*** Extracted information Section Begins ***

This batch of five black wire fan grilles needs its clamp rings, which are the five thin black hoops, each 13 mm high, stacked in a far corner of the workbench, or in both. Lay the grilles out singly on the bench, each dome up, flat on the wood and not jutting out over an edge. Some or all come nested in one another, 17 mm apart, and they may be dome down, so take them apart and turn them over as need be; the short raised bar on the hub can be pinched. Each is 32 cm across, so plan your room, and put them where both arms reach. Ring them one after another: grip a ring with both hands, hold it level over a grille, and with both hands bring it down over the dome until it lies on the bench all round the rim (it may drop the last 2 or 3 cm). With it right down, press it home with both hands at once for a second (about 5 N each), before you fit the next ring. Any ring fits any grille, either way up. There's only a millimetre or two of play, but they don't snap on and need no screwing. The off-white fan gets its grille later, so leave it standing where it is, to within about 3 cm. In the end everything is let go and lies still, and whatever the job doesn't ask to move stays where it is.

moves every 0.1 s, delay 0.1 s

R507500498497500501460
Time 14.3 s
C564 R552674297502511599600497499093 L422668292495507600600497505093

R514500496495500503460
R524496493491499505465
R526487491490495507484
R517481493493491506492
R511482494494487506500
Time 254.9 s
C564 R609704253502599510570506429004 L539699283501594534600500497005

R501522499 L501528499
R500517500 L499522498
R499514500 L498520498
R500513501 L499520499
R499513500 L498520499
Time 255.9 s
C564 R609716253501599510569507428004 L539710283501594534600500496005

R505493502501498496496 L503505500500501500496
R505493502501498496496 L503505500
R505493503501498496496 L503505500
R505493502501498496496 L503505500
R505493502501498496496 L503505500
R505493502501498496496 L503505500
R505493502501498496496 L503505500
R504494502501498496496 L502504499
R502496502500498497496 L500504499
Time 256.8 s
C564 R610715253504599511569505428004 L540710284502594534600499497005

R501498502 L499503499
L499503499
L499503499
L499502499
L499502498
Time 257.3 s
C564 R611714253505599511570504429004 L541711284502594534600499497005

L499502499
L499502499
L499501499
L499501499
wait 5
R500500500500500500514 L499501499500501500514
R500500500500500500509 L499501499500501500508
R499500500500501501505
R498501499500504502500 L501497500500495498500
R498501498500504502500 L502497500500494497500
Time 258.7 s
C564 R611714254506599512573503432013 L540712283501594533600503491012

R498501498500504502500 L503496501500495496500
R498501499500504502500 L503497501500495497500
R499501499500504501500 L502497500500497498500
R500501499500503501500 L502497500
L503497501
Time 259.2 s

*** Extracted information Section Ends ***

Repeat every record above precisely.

This batch of five black wire fan grilles needs its clamp rings, which are the five thin black hoops, each 13 mm high, stacked in a far corner of the workbench, or in both. Lay the grilles out singly on the bench, each dome up, flat on the wood and not jutting out over an edge. Some or all come nested in one another, 17 mm apart, and they may be dome down, so take them apart and turn them over as need be; the short raised bar on the hub can be pinched. Each is 32 cm across, so plan your room, and put them where both arms reach. Ring them one after another: grip a ring with both hands, hold it level over a grille, and with both hands bring it down over the dome until it lies on the bench all round the rim (it may drop the last 2 or 3 cm). With it right down, press it home with both hands at once for a second (about 5 N each), before you fit the next ring. Any ring fits any grille, either way up. There's only a millimetre or two of play, but they don't snap on and need no screwing. The off-white fan gets its grille later, so leave it standing where it is, to within about 3 cm. In the end everything is let go and lies still, and whatever the job doesn't ask to move stays where it is.

moves every 0.1 s, delay 0.1 s

R507500498497500501460
Time 14.3 s
C564 R552674297502511599600497499093 L422668292495507600600497505093

R514500496495500503460
R524496493491499505465
R526487491490495507484
R517481493493491506492
R511482494494487506500
Time 254.9 s
C564 R609704253502599510570506429004 L539699283501594534600500497005

R501522499 L501528499
R500517500 L499522498
R499514500 L498520498
R500513501 L499520499
R499513500 L498520499
Time 255.9 s
C564 R609716253501599510569507428004 L539710283501594534600500496005

R505493502501498496496 L503505500500501500496
R505493502501498496496 L503505500
R505493503501498496496 L503505500
R505493502501498496496 L503505500
R505493502501498496496 L503505500
R505493502501498496496 L503505500
R505493502501498496496 L503505500
R504494502501498496496 L502504499
R502496502500498497496 L500504499
Time 256.8 s
C564 R610715253504599511569505428004 L540710284502594534600499497005

R501498502 L499503499
L499503499
L499503499
L499502499
L499502498
Time 257.3 s
C564 R611714253505599511570504429004 L541711284502594534600499497005

L499502499
L499502499
L499501499
L499501499
wait 5
R500500500500500500514 L499501499500501500514
R500500500500500500509 L499501499500501500508
R499500500500501501505
R498501499500504502500 L501497500500495498500
R498501498500504502500 L502497500500494497500
Time 258.7 s
C564 R611714254506599512573503432013 L540712283501594533600503491012

R498501498500504502500 L503496501500495496500
R498501499500504502500 L503497501500495497500
R499501499500504501500 L502497500500497498500
R500501499500503501500 L502497500
L503497501
Time 259.2 s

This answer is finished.